Problem statement: Let $P(z)$ be a polynomial of degree $n$ with complex coefficients, $P(0) = 1$, and $|P(z)| \leq M$ for $|z| \leq 1$. Prove that every root of $P(z)$ in the closed unit disc has multiplicity at most $c \cdot \sqrt{n}$, where $c = c(M) > 0$ is a constant depending only on $M$.
attempt(this is my friends attempt because I don’t know where to start)
It is sufficient to examine the multiplicity of the number 1. In fact, if we prove something for 1, then we may apply the result to the polynomial $p(z) = P(\alpha z)$ with $|\alpha| \leq 1$, and in this way, we obtain the same estimate for all roots lying in the unit disc.

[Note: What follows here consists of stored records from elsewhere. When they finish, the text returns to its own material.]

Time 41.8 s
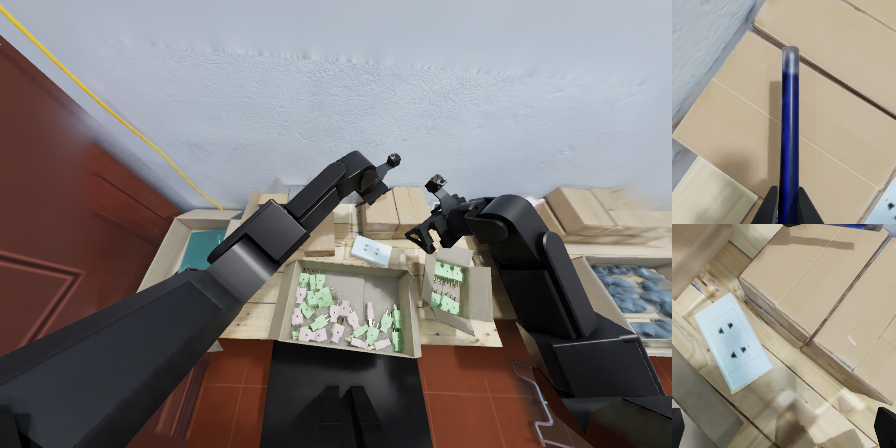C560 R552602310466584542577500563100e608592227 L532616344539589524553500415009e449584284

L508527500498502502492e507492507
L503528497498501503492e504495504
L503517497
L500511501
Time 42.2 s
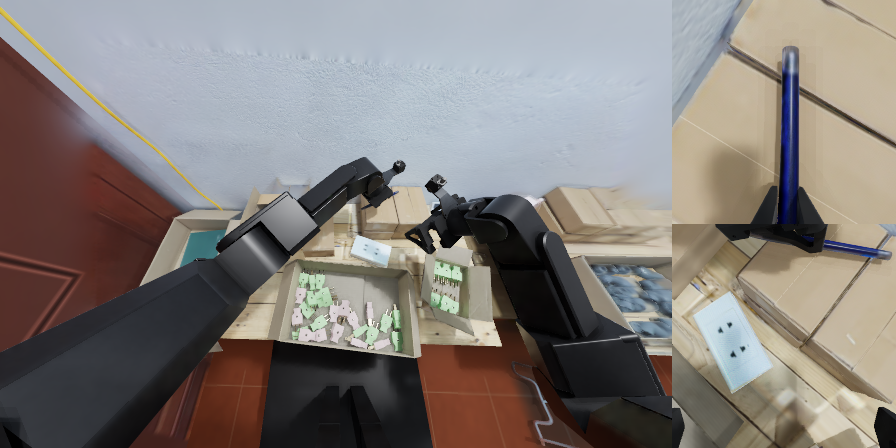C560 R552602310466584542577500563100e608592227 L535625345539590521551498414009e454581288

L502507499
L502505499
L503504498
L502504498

The idea of the solution is the following. We consider the integral $$F(P) = \int_{0}^{2\pi} \log(|P(e^{i\phi})|) \, d\phi$$
and show that it exists and is nonnegative. Then we estimate it from above, once in the neighborhood of 1 with the aid of the multiplicity of 1 and the degree of $P$, and once at other points using the condition $|P(z)| \leq M$. It is sufficient to prove the existence of the integral for polynomials of the form $z - z_0$. If
$$P(z) = c \cdot \prod_{i=1}^{n} (z - z_i)$$
then $$\log(|P(z)|) = \log(|c|) + \sum_{i=1}^{n} \log(|z - z_{i}|).$$
The existence of $$\int_{0}^{2\pi} \log(|e^{i\phi} - z_{0}|) \, d\phi$$ is ensured since $|e^{i\phi} - z_{0}| \geq 0$ for all $\phi$, and the integrand is continuous on the interval $[0, 2\pi]$.
Here is my attempt.
Let $P(z)=\sum_{k=0}^n a_kz^k$, then $a_0=P(0)=1$.
Let $m+1$ be the multiplicity of the root 1, we have $P^{k}(1)=0$ for any $0\le k\le m$.
Hence$\sum_{k}a_kf(k)=0$ for any polynomial f of degree does not exceed m, since $\left\{ x(x-1)\cdots(x-k+1)\right\}_{k\le m}$ is a base.
Now we choose $f(x)=T_m(\frac{2x-n-1}{n-1})$, where $T_m(x)$ is the Chebyshev polynomial of the first kind. Then $|Tm(k)|\le 1$ for $1\le k \le n $.
By triangle inequality, we deduce that \begin{align} \sum_{k=1}^n |a_k|&\ge \sum_{k=1}^n |a_kf(k)|\ge|\sum_{k=1}^n a_kf(k)|=|a_0f(0)|\\&=T_m(1+\frac{2}{n-1})\\ &=\cosh(m\log(1+\frac{2}{\sqrt{n}-1}))\\ &>\cosh(\frac{2m}{\sqrt{n}})\\ &>\frac{2m^2}{n} \end{align}
So if we choose c sufficiently large, we can ensure that when $m>c\sqrt{n}$, $\sum_{k} |a_k|$could be very large. But I still can't figure out the relationship between $\sum |a_k|$ and $\max_{|z|=1} |P(z)|$.